在朱瞻元的眼中,能到禁卫军里当护卫的。那肯定都是身家清白的,至少,能过了他皇祖父的那一关。所以,哪怕是不合了他的意,只要那人够聪明,他乐得结个善缘。给他人一个高升的机会。
如果又不合他的意,又不够聪明的。一个清白衙门里,调过去坐冷板凳,就是朱瞻元给了答复。
朱瞻元就是这般用他的实际行动,让他身边的护卫们知道了。他们这等禁卫军的护卫,来了皇长孙的身边后,真正应该摆在首位的主子,要忠心的人选,就是皇长孙本人。
“此山此水,皆是不错。”
随水而行,拾阶而上。
朱瞻元在和道衍和尚绕着天禧观的外面小径,往上山的小道行去后,在一处水涧边,说了这话。
会如此讲。
是因为朱瞻元发现,这一处水涧,确实有一翻的风景秀丽,美如画卷。
有山,有水,山间开了粉色的、红色的,白色的梅花,花香沁人。
水涧形成了一处小潭,小潭的不远处,有凉亭。凉亭之中,还有一位道冠正在作画。真是他人做画时,亦是赏景人眼中的一角风景。

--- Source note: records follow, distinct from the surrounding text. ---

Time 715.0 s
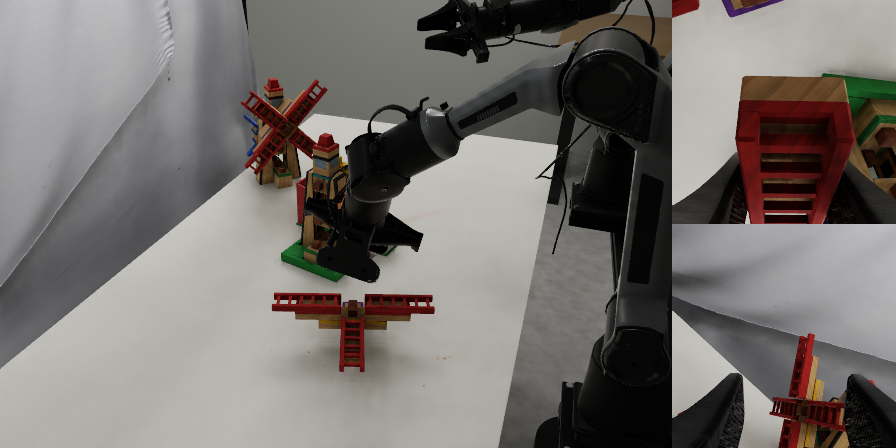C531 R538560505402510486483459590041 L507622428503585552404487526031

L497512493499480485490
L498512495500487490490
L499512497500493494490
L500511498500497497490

瞧着那道冠,朱瞻元心头就明白。他要找的人,果然找到了。
当然,来这天禧观之间,朱瞻元其实已经知道了,这道冠的行踪。会这般做,朱瞻元就是防患者于未来。
朱瞻元赏了这一片景色,然后,往凉亭行去。
亭中,有小炉,其上有一壶沸水。
道冠似乎不知道来人了一般,还在做画。
朱瞻元和道衍和尚皆没有打扰了。而是等待,也在赏画。